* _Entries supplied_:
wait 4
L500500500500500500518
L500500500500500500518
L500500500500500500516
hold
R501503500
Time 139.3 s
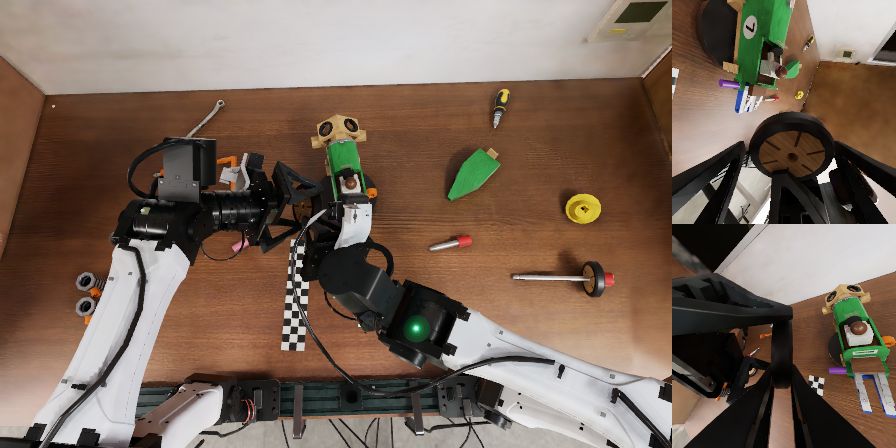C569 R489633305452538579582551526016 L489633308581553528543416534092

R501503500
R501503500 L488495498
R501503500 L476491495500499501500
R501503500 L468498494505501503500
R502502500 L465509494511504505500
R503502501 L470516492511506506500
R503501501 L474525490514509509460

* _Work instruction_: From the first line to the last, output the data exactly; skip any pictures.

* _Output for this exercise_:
wait 4
L500500500500500500518
L500500500500500500518
L500500500500500500516
hold
R501503500
Time 139.3 s
C569 R489633305452538579582551526016 L489633308581553528543416534092

R501503500
R501503500 L488495498
R501503500 L476491495500499501500
R501503500 L468498494505501503500
R502502500 L465509494511504505500
R503502501 L470516492511506506500
R503501501 L474525490514509509460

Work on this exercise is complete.